Thank you. The next question is from the line of Tushar Manudhane from Motilal Oswal. Please go ahead.
Yeah. Thanks for the opportunity. Just on the third passage, if you could elaborate in terms of the investment done till date as far as R&D or manufacturing is concerned and what kind of investment we are targeting for next two to three years?
Ashish Bhai, peptide is a lot of our peptide portfolio. We go outside to the CMOs. Like we said, that we do not have injectables facility. Therefore, a lot of our investment is on the development side on peptides. There are three or four broad categories of R&D expenditure that we have. Peptides is one of them. Respiratory bio is there. Then there are other complex and long-acting injectables, etc., that we have. It is part of the R&D expenditure that we incur.
One last.
Yeah. Go ahead, please.
In the earlier comments, you referred to some large assets. Maybe we can be there for FY 2026. So this approval, what is it? If you could share the expected timeline for the approval for this product?
No. I think we have two, three products which are peptides which we are expecting this year. Then we have just recently been given the approval of Nano Paclitaxel. There are a few others that we have in our pipeline. We are hoping that these approvals can come in the second half of the year. I mean, they will come as they are approved in the first half and second half. Some of the, you will see the full impact of a lot of these products in our second half of the year numbers.
Understood. Thanks. That's it from me.
Thank you. Ladies and gentlemen, this will be the last question for today, which is from the line of Vishal from Systematix. Please go ahead.
Thanks for the opportunity. Hope I'm audible.
Can you speak a little louder? Sorry. Go ahead.
Yeah. So basically, my question is on the inhaled insulin.
I'm sorry to interrupt you, Vishal. We are unable to hear you. Can you speak a bit louder?
Hello. Is this better?
Yes. Much better. Please go ahead.
On the inhaled insulin that you got approval for in the last quarter, just wanted to get the sense on the opportunity size.
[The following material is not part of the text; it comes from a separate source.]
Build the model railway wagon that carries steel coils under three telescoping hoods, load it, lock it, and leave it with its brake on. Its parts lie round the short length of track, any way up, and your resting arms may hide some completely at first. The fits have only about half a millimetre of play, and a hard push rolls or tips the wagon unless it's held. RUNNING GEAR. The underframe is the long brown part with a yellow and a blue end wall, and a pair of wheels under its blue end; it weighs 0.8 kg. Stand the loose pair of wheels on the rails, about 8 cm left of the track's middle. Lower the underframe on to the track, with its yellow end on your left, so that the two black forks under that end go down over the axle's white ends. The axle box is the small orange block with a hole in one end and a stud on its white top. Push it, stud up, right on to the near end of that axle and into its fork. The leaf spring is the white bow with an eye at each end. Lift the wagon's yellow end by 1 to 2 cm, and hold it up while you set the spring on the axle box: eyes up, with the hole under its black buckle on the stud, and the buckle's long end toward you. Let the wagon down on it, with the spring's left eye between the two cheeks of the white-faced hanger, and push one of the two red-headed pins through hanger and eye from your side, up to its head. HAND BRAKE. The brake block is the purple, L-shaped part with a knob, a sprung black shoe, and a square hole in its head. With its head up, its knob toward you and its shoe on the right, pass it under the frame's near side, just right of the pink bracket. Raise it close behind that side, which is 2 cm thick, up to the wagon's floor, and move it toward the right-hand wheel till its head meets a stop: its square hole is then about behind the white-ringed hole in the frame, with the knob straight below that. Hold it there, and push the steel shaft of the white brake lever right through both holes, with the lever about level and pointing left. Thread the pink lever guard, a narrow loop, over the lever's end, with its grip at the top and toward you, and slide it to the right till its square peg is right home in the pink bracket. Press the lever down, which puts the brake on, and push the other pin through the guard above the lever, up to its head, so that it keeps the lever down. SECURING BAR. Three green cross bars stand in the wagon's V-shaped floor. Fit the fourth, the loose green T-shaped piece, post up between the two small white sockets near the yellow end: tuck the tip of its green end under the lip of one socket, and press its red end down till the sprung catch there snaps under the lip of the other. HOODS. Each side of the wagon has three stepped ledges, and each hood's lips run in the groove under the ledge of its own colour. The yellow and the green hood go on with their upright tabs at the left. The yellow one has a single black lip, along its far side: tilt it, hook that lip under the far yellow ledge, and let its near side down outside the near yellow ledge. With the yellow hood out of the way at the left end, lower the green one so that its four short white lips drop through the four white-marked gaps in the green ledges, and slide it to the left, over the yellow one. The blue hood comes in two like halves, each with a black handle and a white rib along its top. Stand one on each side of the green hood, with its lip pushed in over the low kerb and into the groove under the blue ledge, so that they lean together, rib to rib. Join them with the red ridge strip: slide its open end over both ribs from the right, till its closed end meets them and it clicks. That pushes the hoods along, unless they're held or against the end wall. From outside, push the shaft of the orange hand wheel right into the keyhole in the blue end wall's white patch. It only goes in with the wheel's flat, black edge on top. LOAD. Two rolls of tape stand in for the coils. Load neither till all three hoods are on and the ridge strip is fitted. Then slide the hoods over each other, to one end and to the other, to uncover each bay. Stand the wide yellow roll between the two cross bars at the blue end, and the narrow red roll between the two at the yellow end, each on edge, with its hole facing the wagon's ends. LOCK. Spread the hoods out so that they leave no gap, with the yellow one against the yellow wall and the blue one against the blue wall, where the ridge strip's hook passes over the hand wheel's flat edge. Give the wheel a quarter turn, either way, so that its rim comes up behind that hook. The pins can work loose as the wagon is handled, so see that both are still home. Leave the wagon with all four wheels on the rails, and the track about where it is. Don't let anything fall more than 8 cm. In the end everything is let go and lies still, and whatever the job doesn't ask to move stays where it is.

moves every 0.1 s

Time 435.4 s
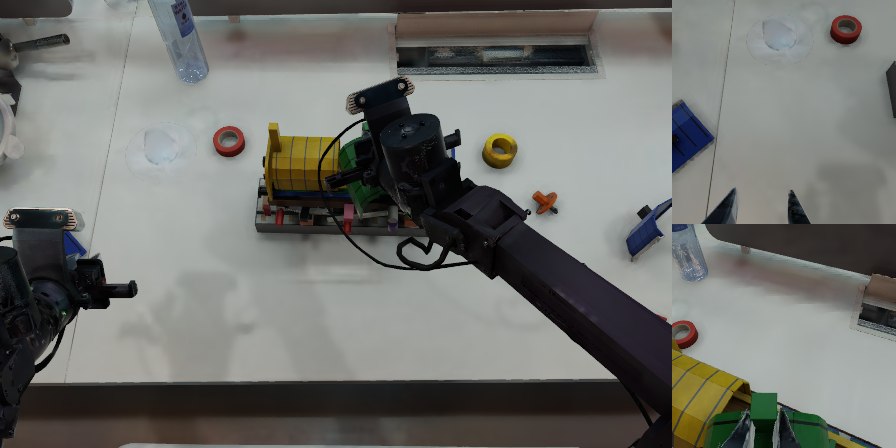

How are you going to price it versus the other injectable insulin? Largely because the asset has not done well globally. Anything that you can kind of make it work in India?
I think obviously, on pricing, etc., we have an idea of where the market needs to be. I think we are working towards that. I think the launches somewhere around should hopefully follow in three to four months. We have a market plan for this. The idea of inhaled insulin is never to replace the way insulin is served in the market in India. By its very nature, the asset is a niche asset for people who cannot take injectable drugs or people who are hesitant to take injectable drugs. That is the reason and the niche where it will be positioned. It is not a mass product. I do not think the product needs to do hugely well in any market because it is not intended to do that. It is intended to serve a section of population and an unmet need for that population.
Okay. All right. So kind of any number as to can it be a low single-digit market share product in terms of volumes?
The overall insulin market, yes. Probably that's where it will end up. It's not going to be a huge market share product. The insulin category is huge. Our research says that there is a list of people who have injectable phobia and who might actually benefit from inhaled insulin.
Right. Thank you. Just a follow-up on GLP-1, have we initiated the clinical trials for the India markets?
As I mentioned, we will be on the day of the market creation.
Okay. Thank you.
We are not giving specific detail on the product per se right now.
Got it.
Thank you. Ladies and gentlemen, that was the last question for today. I would now like to hand the conference over to Ms. Diksha Maheshwari for closing comments.
Thank you, everyone, for joining in. If you have any further questions, please write it to investor.relations@directcipla.com.
Thank you.
Thank you. On behalf of Cipla Ltd, that concludes this conference. Thank you for joining us. You may now disconnect your lines.